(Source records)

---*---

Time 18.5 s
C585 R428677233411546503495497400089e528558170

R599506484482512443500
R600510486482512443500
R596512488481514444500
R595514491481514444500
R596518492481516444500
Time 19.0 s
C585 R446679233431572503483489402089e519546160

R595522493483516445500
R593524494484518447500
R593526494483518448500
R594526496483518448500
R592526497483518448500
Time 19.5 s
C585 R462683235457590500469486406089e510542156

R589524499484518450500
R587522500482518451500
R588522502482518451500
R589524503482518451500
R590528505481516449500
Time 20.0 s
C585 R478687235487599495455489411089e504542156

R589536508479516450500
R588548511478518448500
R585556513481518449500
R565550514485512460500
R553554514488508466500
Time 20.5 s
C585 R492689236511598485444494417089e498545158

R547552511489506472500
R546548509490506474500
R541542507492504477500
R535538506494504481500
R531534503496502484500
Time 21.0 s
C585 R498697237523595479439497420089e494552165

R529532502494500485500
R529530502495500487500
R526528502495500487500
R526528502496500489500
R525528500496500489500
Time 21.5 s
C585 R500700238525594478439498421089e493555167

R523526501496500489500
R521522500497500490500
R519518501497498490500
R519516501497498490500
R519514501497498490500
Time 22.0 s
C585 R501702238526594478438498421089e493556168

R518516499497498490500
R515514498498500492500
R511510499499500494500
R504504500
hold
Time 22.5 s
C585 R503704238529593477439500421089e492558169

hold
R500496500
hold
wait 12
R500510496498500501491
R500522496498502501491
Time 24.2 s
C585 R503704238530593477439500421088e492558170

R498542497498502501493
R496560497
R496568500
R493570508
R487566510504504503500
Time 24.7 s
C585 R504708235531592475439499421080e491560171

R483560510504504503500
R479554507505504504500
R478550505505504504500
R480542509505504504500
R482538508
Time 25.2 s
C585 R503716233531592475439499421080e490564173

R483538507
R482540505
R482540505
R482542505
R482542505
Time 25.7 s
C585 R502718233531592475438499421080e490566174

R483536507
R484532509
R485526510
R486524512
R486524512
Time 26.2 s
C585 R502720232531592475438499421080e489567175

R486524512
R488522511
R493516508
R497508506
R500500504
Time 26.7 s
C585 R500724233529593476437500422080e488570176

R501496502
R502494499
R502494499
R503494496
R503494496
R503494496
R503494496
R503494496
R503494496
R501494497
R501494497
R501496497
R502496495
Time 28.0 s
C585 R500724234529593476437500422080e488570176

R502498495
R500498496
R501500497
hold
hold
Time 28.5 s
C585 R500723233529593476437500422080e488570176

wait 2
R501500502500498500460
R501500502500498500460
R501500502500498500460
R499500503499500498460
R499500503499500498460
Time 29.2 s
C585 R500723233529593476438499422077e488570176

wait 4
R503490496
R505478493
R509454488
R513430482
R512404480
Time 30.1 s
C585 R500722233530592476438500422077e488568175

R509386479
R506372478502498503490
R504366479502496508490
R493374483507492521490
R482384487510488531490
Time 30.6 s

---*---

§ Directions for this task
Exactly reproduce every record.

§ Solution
Time 18.5 s
C585 R428677233411546503495497400089e528558170

R599506484482512443500
R600510486482512443500
R596512488481514444500
R595514491481514444500
R596518492481516444500
Time 19.0 s
C585 R446679233431572503483489402089e519546160

R595522493483516445500
R593524494484518447500
R593526494483518448500
R594526496483518448500
R592526497483518448500
Time 19.5 s
C585 R462683235457590500469486406089e510542156

R589524499484518450500
R587522500482518451500
R588522502482518451500
R589524503482518451500
R590528505481516449500
Time 20.0 s
C585 R478687235487599495455489411089e504542156

R589536508479516450500
R588548511478518448500
R585556513481518449500
R565550514485512460500
R553554514488508466500
Time 20.5 s
C585 R492689236511598485444494417089e498545158

R547552511489506472500
R546548509490506474500
R541542507492504477500
R535538506494504481500
R531534503496502484500
Time 21.0 s
C585 R498697237523595479439497420089e494552165

R529532502494500485500
R529530502495500487500
R526528502495500487500
R526528502496500489500
R525528500496500489500
Time 21.5 s
C585 R500700238525594478439498421089e493555167

R523526501496500489500
R521522500497500490500
R519518501497498490500
R519516501497498490500
R519514501497498490500
Time 22.0 s
C585 R501702238526594478438498421089e493556168

R518516499497498490500
R515514498498500492500
R511510499499500494500
R504504500
hold
Time 22.5 s
C585 R503704238529593477439500421089e492558169

hold
R500496500
hold
wait 12
R500510496498500501491
R500522496498502501491
Time 24.2 s
C585 R503704238530593477439500421088e492558170

R498542497498502501493
R496560497
R496568500
R493570508
R487566510504504503500
Time 24.7 s
C585 R504708235531592475439499421080e491560171

R483560510504504503500
R479554507505504504500
R478550505505504504500
R480542509505504504500
R482538508
Time 25.2 s
C585 R503716233531592475439499421080e490564173

R483538507
R482540505
R482540505
R482542505
R482542505
Time 25.7 s
C585 R502718233531592475438499421080e490566174

R483536507
R484532509
R485526510
R486524512
R486524512
Time 26.2 s
C585 R502720232531592475438499421080e489567175

R486524512
R488522511
R493516508
R497508506
R500500504
Time 26.7 s
C585 R500724233529593476437500422080e488570176

R501496502
R502494499
R502494499
R503494496
R503494496
R503494496
R503494496
R503494496
R503494496
R501494497
R501494497
R501496497
R502496495
Time 28.0 s
C585 R500724234529593476437500422080e488570176

R502498495
R500498496
R501500497
hold
hold
Time 28.5 s
C585 R500723233529593476437500422080e488570176

wait 2
R501500502500498500460
R501500502500498500460
R501500502500498500460
R499500503499500498460
R499500503499500498460
Time 29.2 s
C585 R500723233529593476438499422077e488570176

wait 4
R503490496
R505478493
R509454488
R513430482
R512404480
Time 30.1 s
C585 R500722233530592476438500422077e488568175

R509386479
R506372478502498503490
R504366479502496508490
R493374483507492521490
R482384487510488531490
Time 30.6 s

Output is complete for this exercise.